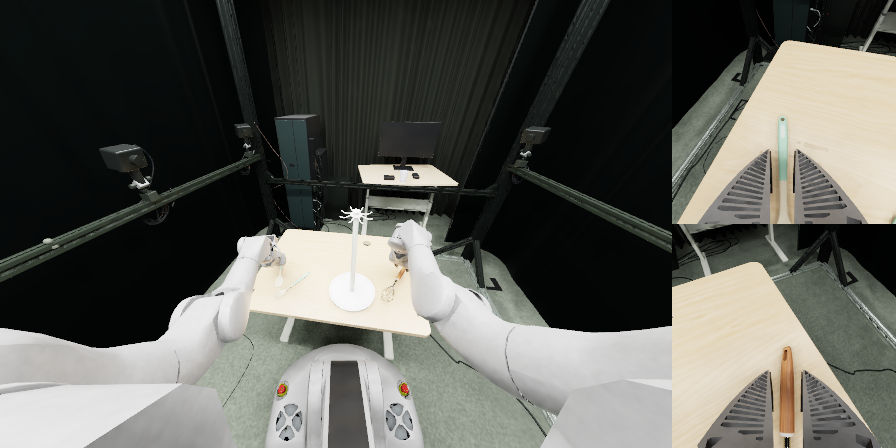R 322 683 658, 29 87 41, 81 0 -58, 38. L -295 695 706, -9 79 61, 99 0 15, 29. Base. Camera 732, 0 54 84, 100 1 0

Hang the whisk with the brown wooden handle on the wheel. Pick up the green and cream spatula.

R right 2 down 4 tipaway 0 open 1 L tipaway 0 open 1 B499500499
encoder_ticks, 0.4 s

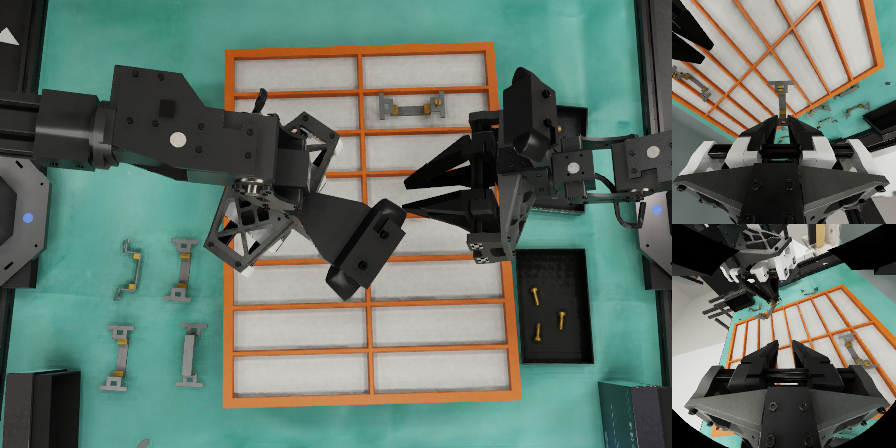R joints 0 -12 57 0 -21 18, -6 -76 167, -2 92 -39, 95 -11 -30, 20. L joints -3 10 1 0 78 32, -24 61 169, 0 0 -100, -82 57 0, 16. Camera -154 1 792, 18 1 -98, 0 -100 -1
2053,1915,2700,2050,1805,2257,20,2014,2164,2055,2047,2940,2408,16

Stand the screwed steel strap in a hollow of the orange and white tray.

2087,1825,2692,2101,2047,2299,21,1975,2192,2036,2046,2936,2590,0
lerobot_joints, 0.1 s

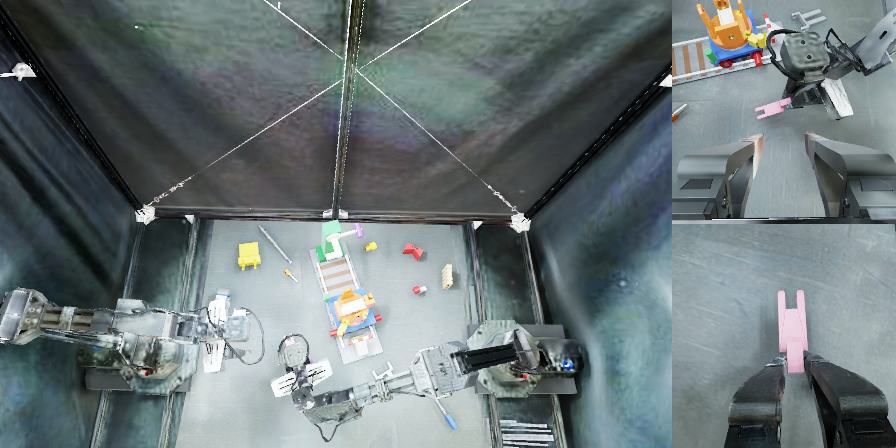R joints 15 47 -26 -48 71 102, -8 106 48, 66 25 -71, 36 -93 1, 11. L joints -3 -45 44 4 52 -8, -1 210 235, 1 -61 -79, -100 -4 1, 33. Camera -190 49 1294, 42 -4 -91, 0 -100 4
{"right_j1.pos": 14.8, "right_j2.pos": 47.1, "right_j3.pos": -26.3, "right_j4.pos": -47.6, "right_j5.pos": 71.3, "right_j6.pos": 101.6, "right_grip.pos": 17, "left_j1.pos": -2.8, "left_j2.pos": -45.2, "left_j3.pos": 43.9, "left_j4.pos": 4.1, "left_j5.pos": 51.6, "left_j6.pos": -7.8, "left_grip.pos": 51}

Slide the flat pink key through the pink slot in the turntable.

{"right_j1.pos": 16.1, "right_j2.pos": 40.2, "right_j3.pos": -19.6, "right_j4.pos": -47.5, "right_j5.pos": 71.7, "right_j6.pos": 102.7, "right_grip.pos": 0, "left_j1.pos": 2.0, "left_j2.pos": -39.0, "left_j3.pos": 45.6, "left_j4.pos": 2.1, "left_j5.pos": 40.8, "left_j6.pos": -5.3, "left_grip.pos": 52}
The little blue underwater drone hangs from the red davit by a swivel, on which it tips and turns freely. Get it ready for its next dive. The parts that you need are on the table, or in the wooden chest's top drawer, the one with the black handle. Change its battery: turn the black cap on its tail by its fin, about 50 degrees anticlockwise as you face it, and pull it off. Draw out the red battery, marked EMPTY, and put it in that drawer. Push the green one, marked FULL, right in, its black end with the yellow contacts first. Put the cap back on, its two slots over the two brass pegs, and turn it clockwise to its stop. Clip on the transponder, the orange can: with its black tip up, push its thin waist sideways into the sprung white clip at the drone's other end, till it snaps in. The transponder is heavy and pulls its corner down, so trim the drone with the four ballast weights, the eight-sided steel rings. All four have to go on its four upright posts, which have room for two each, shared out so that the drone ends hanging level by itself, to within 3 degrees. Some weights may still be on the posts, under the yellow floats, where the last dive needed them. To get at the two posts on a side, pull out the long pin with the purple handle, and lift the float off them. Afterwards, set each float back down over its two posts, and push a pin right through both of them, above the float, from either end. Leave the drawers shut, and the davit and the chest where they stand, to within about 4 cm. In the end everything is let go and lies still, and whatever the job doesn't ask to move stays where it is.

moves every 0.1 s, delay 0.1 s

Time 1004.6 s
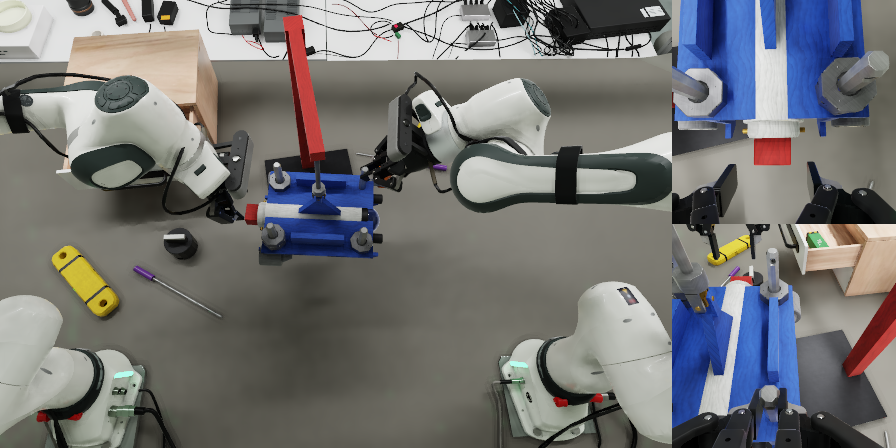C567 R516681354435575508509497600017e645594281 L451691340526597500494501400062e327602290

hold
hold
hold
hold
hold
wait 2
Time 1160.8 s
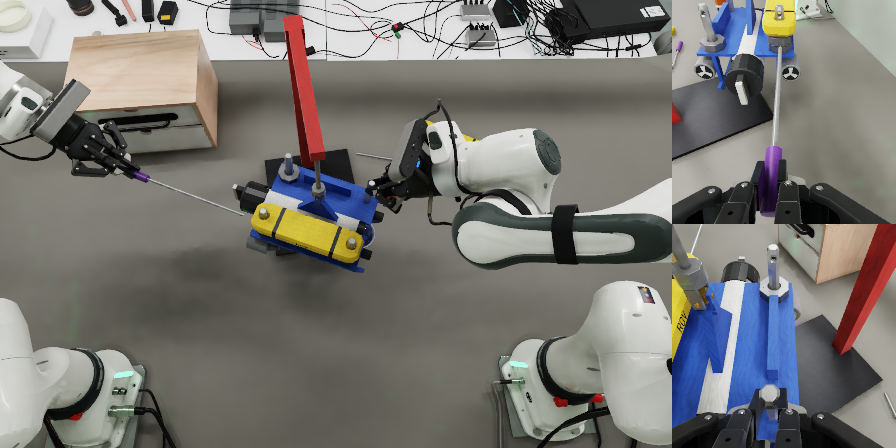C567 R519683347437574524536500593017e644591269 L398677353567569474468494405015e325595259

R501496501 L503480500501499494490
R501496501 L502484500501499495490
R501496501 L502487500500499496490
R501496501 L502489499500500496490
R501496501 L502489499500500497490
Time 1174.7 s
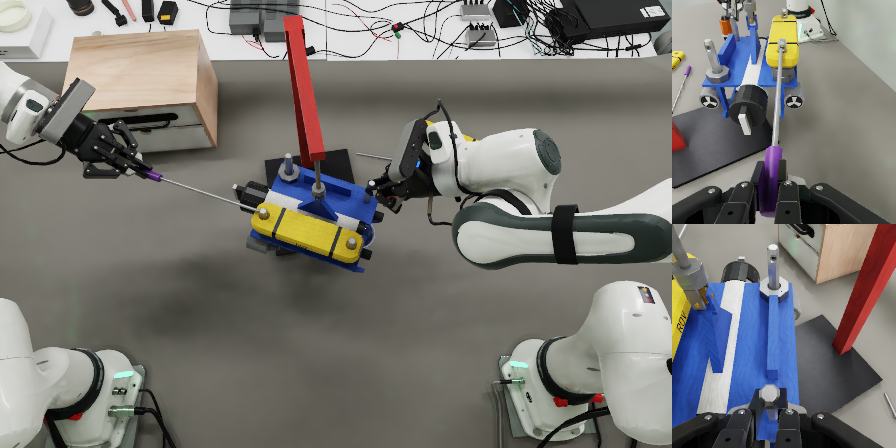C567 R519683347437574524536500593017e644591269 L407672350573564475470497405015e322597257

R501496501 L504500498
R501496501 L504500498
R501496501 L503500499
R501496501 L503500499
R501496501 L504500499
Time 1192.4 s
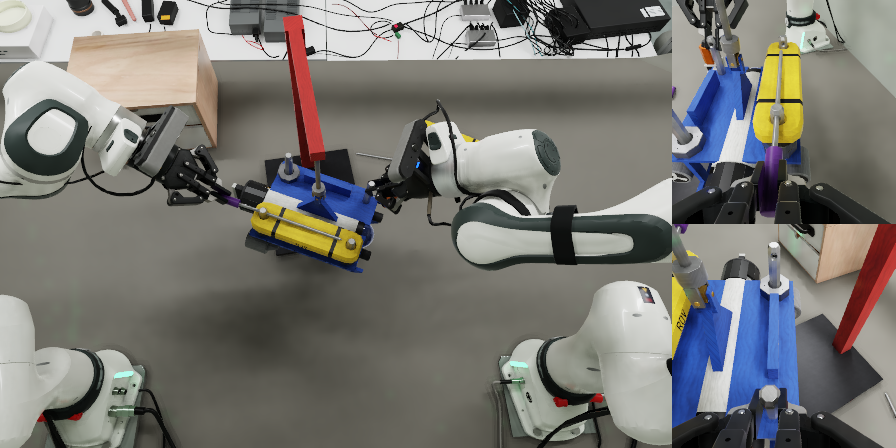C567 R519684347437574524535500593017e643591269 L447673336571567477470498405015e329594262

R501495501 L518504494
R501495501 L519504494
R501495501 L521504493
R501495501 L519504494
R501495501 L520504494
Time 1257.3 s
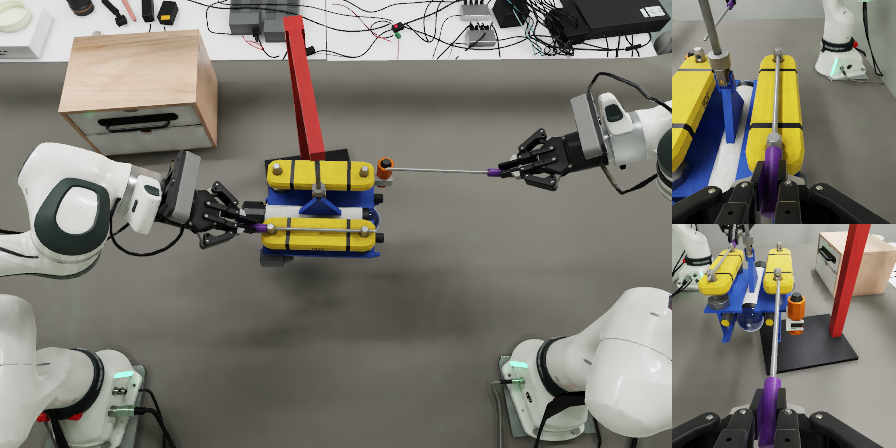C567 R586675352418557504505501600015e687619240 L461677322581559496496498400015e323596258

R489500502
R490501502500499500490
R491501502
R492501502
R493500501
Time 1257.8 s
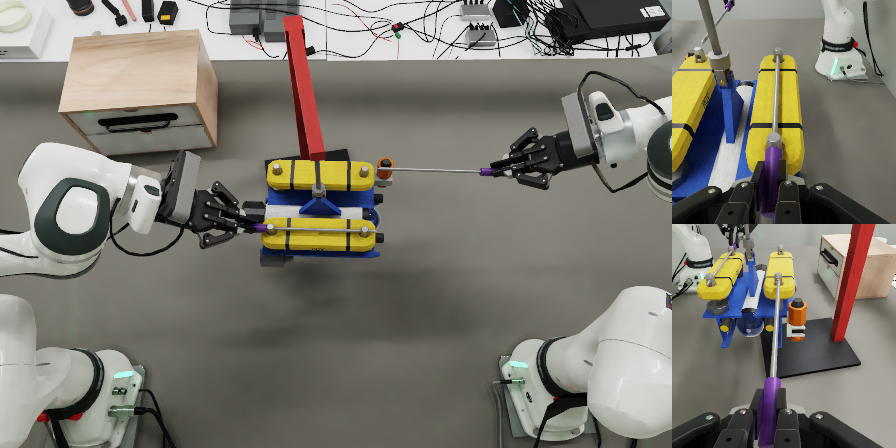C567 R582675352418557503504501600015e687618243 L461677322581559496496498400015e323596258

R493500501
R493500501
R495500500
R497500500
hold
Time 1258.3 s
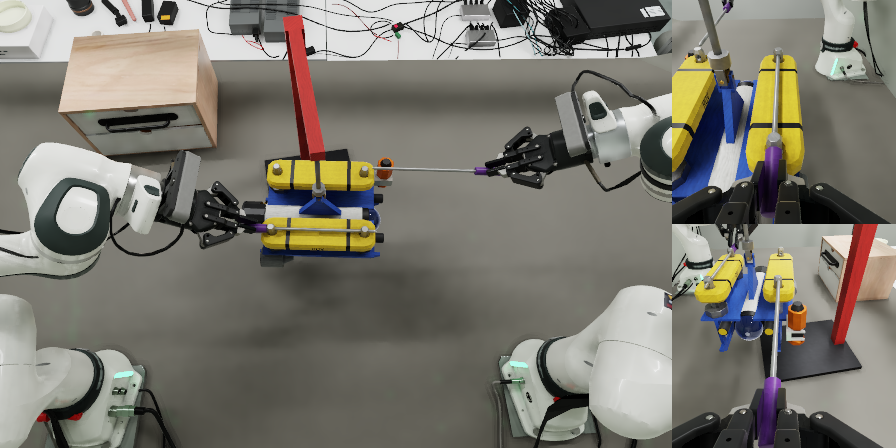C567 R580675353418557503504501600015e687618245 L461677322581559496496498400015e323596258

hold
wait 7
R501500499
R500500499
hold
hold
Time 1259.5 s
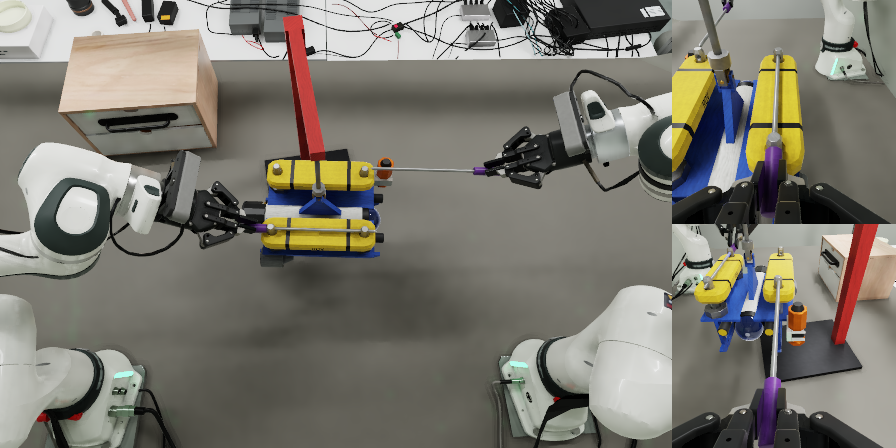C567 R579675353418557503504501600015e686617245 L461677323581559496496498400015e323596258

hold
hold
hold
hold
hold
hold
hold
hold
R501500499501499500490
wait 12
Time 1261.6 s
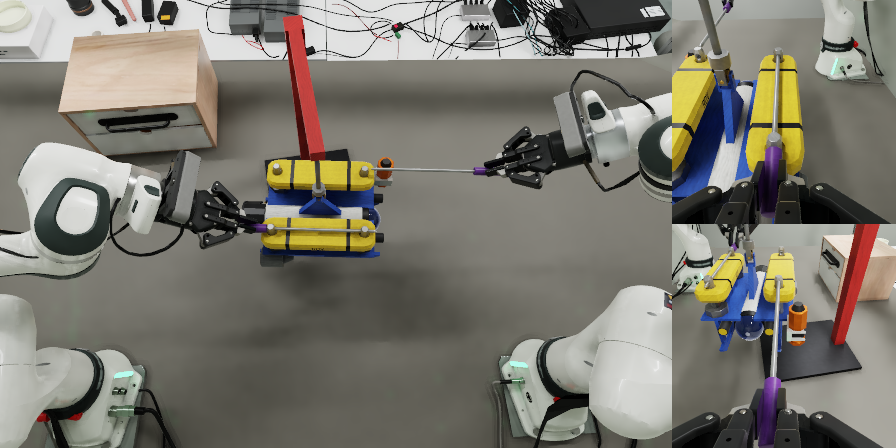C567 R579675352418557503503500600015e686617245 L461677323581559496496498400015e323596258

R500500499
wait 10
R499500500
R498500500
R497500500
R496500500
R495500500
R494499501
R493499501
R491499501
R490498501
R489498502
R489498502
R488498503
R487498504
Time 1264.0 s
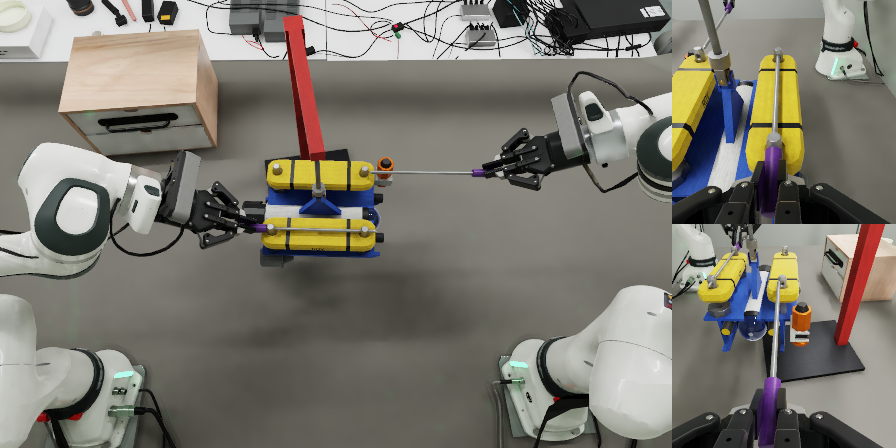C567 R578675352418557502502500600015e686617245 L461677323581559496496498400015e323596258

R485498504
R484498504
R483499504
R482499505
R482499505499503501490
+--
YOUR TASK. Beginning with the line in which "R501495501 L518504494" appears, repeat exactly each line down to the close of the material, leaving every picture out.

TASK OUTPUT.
R501495501 L518504494
R501495501 L519504494
R501495501 L521504493
R501495501 L519504494
R501495501 L520504494
Time 1257.3 s
C567 R586675352418557504505501600015e687619240 L461677322581559496496498400015e323596258

R489500502
R490501502500499500490
R491501502
R492501502
R493500501
Time 1257.8 s
C567 R582675352418557503504501600015e687618243 L461677322581559496496498400015e323596258

R493500501
R493500501
R495500500
R497500500
hold
Time 1258.3 s
C567 R580675353418557503504501600015e687618245 L461677322581559496496498400015e323596258

hold
wait 7
R501500499
R500500499
hold
hold
Time 1259.5 s
C567 R579675353418557503504501600015e686617245 L461677323581559496496498400015e323596258

hold
hold
hold
hold
hold
hold
hold
hold
R501500499501499500490
wait 12
Time 1261.6 s
C567 R579675352418557503503500600015e686617245 L461677323581559496496498400015e323596258

R500500499
wait 10
R499500500
R498500500
R497500500
R496500500
R495500500
R494499501
R493499501
R491499501
R490498501
R489498502
R489498502
R488498503
R487498504
Time 1264.0 s
C567 R578675352418557502502500600015e686617245 L461677323581559496496498400015e323596258

R485498504
R484498504
R483499504
R482499505
R482499505499503501490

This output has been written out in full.